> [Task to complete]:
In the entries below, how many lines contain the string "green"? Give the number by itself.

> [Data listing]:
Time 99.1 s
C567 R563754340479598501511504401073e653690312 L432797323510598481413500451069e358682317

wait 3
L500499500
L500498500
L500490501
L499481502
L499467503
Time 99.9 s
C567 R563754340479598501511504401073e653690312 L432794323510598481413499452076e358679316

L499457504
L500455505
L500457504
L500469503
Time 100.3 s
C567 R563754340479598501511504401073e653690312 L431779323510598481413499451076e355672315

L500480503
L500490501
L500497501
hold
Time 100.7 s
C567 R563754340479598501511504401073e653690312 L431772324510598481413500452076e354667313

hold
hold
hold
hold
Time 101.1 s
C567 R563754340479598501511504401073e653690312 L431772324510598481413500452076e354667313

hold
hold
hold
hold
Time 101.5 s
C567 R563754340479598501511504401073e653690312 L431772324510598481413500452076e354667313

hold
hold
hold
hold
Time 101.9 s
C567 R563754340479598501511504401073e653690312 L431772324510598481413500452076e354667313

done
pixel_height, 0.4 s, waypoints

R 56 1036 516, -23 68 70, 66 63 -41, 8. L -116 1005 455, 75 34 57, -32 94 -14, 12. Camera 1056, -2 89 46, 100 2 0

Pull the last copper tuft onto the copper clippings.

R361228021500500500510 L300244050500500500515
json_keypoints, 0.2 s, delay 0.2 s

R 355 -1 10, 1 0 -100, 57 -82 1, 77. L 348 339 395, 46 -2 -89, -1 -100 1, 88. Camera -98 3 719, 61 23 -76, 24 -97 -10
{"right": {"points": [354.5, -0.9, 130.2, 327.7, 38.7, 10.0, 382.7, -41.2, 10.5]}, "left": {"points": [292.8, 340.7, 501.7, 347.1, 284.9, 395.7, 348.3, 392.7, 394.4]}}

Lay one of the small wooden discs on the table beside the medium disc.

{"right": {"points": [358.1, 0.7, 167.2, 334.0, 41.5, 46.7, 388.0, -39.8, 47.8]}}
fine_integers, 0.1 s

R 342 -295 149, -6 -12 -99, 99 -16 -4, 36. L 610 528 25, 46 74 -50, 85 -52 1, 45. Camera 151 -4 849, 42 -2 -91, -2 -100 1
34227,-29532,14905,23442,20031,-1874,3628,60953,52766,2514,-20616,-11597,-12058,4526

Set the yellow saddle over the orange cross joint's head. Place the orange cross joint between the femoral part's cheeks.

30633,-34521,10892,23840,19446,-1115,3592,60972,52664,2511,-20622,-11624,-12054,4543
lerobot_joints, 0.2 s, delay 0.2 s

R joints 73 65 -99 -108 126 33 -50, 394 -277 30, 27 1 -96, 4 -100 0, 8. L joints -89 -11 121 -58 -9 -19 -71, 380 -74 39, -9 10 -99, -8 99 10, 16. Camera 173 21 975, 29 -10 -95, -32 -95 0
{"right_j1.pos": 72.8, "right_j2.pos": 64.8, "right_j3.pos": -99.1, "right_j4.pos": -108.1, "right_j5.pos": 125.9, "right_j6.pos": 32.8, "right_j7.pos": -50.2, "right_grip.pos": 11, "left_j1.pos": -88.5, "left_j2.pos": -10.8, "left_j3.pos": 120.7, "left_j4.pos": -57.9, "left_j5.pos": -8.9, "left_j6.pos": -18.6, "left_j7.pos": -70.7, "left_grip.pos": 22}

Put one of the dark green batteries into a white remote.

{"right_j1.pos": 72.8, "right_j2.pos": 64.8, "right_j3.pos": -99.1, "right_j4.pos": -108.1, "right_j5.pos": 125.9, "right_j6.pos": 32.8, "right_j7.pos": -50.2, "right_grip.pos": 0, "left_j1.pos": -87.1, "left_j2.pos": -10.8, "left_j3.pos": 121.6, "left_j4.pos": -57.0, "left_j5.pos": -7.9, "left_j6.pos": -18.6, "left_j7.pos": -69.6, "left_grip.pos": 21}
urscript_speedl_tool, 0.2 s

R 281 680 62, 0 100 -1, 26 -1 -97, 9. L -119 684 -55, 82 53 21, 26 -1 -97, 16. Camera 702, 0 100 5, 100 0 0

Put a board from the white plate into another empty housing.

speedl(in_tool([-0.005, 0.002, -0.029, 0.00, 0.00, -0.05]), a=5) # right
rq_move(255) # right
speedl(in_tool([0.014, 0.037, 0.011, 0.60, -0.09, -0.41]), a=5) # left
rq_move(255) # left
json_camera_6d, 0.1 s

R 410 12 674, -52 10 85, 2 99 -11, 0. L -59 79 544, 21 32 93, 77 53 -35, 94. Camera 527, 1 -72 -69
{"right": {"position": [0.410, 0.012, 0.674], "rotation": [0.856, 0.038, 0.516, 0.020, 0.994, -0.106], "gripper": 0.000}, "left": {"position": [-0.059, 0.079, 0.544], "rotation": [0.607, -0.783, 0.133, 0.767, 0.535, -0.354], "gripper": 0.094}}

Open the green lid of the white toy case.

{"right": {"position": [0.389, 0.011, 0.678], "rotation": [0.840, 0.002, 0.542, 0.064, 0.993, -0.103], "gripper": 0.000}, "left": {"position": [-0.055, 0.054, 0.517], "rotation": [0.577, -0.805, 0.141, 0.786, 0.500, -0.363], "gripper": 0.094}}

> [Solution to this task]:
2